Mempertahankan identitas adalah sebuah kemestian. Tanpa identitas, kita tidak memiliki nilai plus di
hadapan umat lain.

Menghindari pengkultusan

Umar juga menolak tanggal lahir atau wafat Rasulullah sebagai awal penanggalan. Tampaknya, penolakan
ini didasari sabda Rasul, "Janganlah kalian berlebih-lebihan dalam memujiku sebagaimana orang Nasrani
telah berlebih-lebihan memuji Isa bin Maryam. Sesungguhnya aku adalah seorang hamba, maka
katakanlah, (Muhammad adalah) 'Hamba Allah dan Rasul-Nya".

Rasulullah SAW tidak mau dikultuskan. Segala peluang pengkultusan terhadap dirinya segera ditutup.
Seperti ketika seorang sahabat memanggilnya "Sayyid" (tuan), Rasulullah pun menolaknya dengan
mengatakan, "Aku hamba Allah seperti engkau". Pengkultusan yang dimaksud adalah berlebih-lebihan
mengagungkan beliau, seperti berdoa dan menggantungkan harapan (bertawakal) kepadanya.
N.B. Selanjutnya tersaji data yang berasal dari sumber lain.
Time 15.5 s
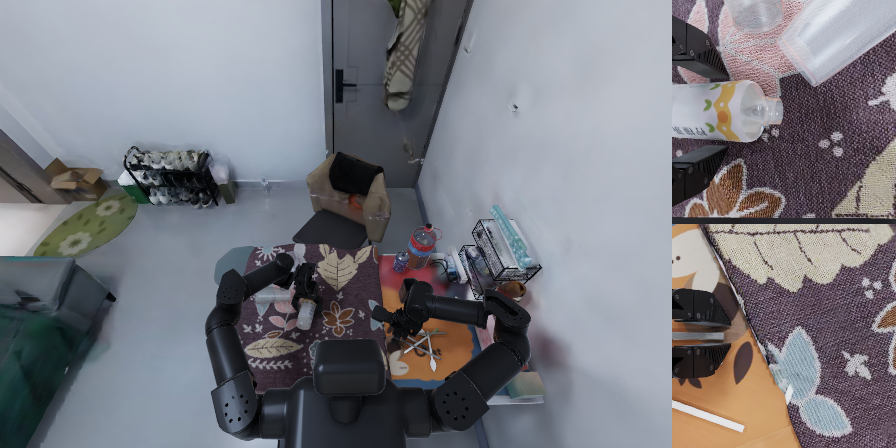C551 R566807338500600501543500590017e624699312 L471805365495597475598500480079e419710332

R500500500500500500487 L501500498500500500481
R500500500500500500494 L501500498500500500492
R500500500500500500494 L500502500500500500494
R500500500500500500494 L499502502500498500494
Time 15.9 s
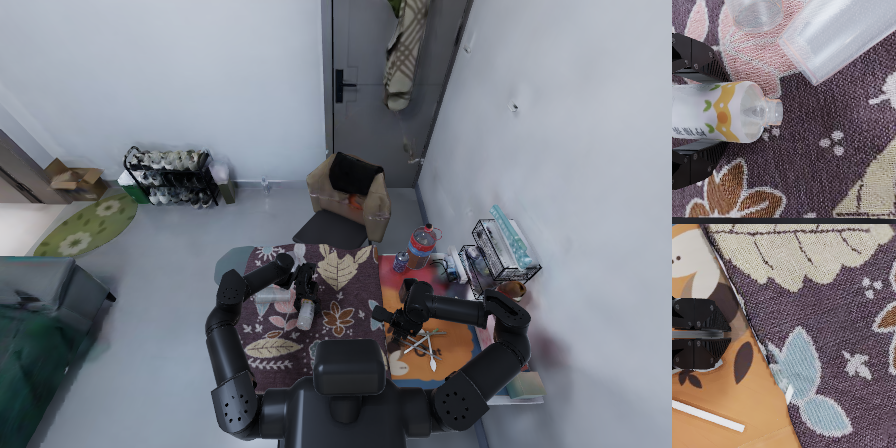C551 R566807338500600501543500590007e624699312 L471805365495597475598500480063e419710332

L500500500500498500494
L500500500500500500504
Sikap seperti ini akan melemahkan, karena kita menggantungkan harapan kepada makhluk. Padahal,
makhluk tidak mampu memberi manfaat dan madharat. Hanya Allah yang patut dijadikan tumpuan harapan.
Firman Allah dalam QS Al Ikhlas [112] ayat 2, Allah adalah tempat bergantung (semua makhluk).

Semangat perubahan

Dari berbagai usulan yang dilontarkan para sahabat, Umar bin Khathab akhirnya memilih peristiwa hijrah.
Momentum ini sangat membekas di hati para sahabat. Sebab, sejak saat itu umat Islam mengalami
perubahan. Rasulullah SAW mulai menata kehidupan kaum muslimin dengan mendirikan masjid,
mempersaudarakan kaum Muhajirin dan Anshar, merangkul kaum Yahudi dan Nasrani, serta mengajak
bangsa-bangsa lain untuk memeluk Islam. Akhirnya gerbang kegemilangan Islam telah terbuka.
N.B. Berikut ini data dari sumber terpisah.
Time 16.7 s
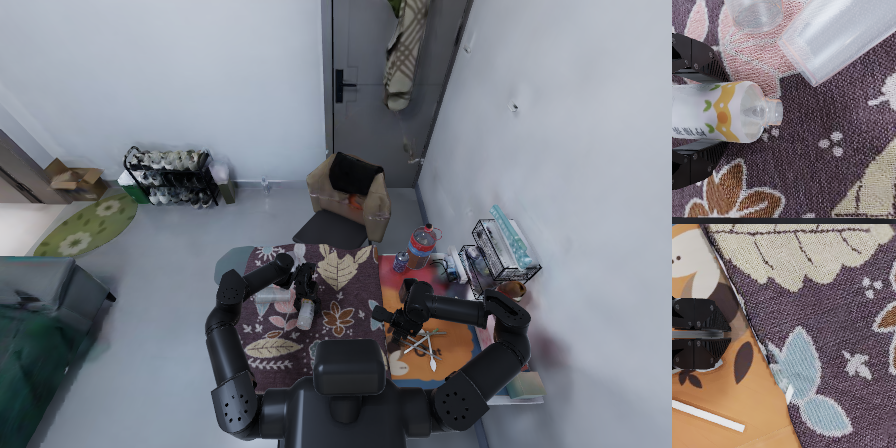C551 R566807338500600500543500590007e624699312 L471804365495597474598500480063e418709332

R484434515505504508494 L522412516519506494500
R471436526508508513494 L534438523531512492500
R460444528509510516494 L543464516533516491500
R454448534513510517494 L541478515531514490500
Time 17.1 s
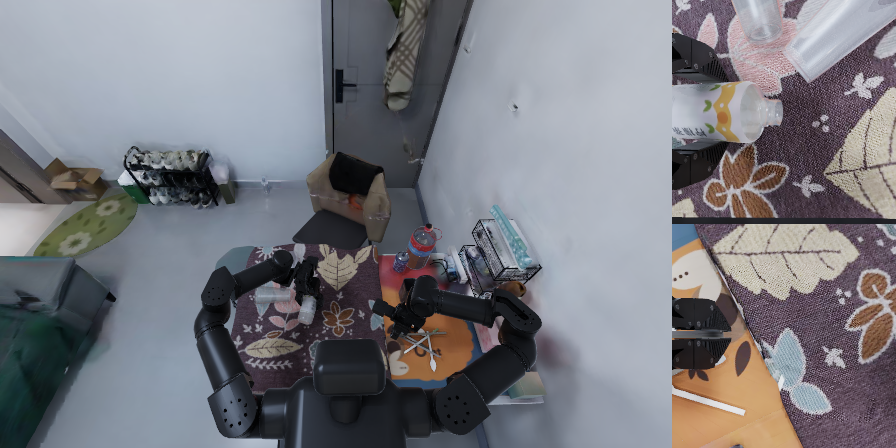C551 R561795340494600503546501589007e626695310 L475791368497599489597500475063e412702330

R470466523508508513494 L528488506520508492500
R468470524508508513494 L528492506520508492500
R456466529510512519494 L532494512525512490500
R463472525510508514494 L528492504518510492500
Hakikat inilah yang nampaknya menjadi alasan Umar bin Khathab menjadikan hijrah sebagai awal
penanggalan kalender Islam. Khalifah kedua ini menghendaki agar umat Islam selalu memperbaharui
semangat di setiap pergantian tahun dan selalu optimis menghadapi hari yang baru.

Penolakan dan penerimaan Umar terhadap usulan para sahabat "menelurkan" tiga prinsip hidup yang bisa
kita jadikan pegangan. Pertama, jalani hari dengan tetap mempertahankan identitas keislaman. Jadikan
tauhid sebagai ruh seluruh aktivitas kita. Kedua, gantungkan harapan hanya kepada Allah SWT Jangan
sekali-kali menggantungkan harapan kepada makhluk. Ketiga, lakukanlah perubahan setiap waktu.
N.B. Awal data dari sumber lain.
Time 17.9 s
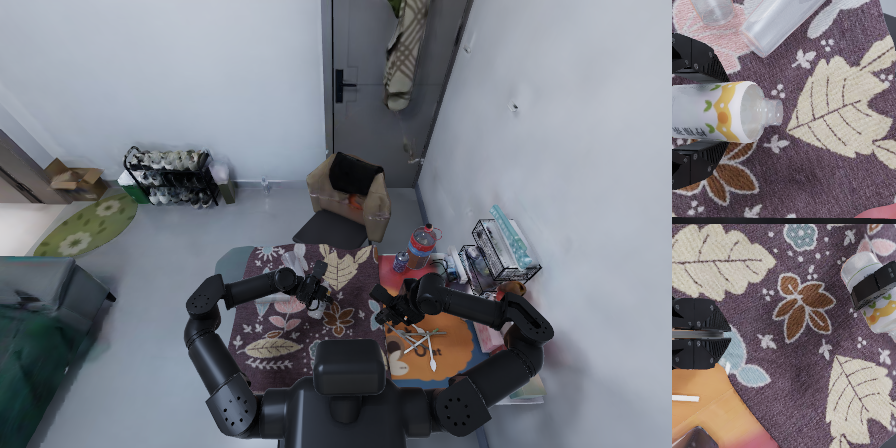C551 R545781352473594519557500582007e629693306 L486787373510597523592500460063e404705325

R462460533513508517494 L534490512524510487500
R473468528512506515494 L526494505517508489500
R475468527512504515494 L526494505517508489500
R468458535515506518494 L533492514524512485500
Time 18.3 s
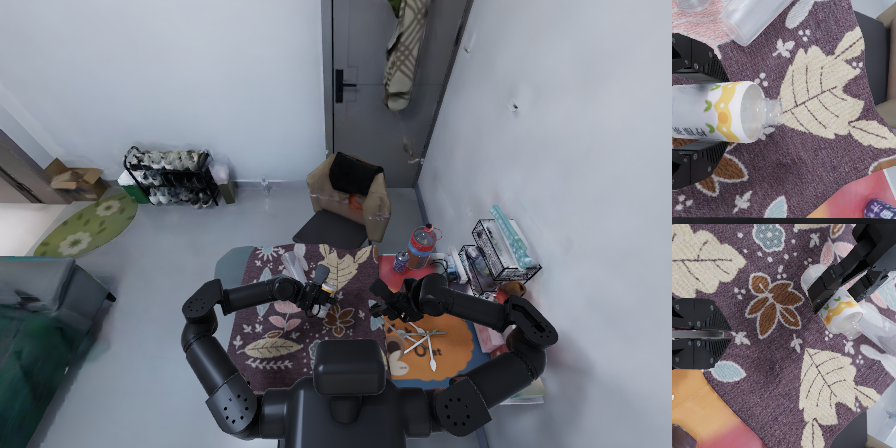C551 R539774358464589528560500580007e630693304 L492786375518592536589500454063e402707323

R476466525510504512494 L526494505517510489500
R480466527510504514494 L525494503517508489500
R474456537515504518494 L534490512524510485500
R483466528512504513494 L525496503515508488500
Prinsip-prinsip itu bisa kita aktualisasikan tatkala menghadapi hari baru di tahun yang baru. Bagi seorang
Muslim, tahun baru adalah anugerah sekaligus ujian dari Allah SWT Kita bersyukur masih diberi
kesempatan untuk menyiapkan diri meraih sukses dunia akhirat. Tahun baru adalah lembaran kosong yang
harus diisi. Apakah akan disi dengan tinta emas atau tinta merah, apakah akan disi dengan amal saleh
ataukah dengan amal salah. Semuanya terserah kita.

Untuk meraih kesuksesan di tahun baru, kita pun harus berani melakukan perubahan. Prinsipnya tahun
sekarang harus lebih baik dari tahun sebelumnya. Sebagaimana disabdakan Rasulullah SAW bahwa hari ini
harus lebih baik dari kemarin, kalau sama saja atau bahkan lebih buruk, maka kita termasuk orang yang
merugi dan celaka.

Patut pula diingat bahwa perubahan itu akan bernilai di sisi Allah SWT kalau dijiwai kalimat tauhid. Semua
perubahan harus berakar ke sana. Keberhasilan perubahan tidak bergantung kepada orang lain-siapa pun
dia, juga tidak kepada Rasulullah SAW Keberhasilan itu bergantung pada kerja keras dan kesungguhan
kita. Firman Allah, Dan orang-orang yang bersungguh-sungguh di jalan Kami, sungguh akan Kami tunjukkan
kepada mereka jalan-jalan Kami. Dan sesungguhnya Allah benar-benar beserta orang-orang yang berbuat
baik (QS Al Ankabut [29]: 69). Wallahu a'lam.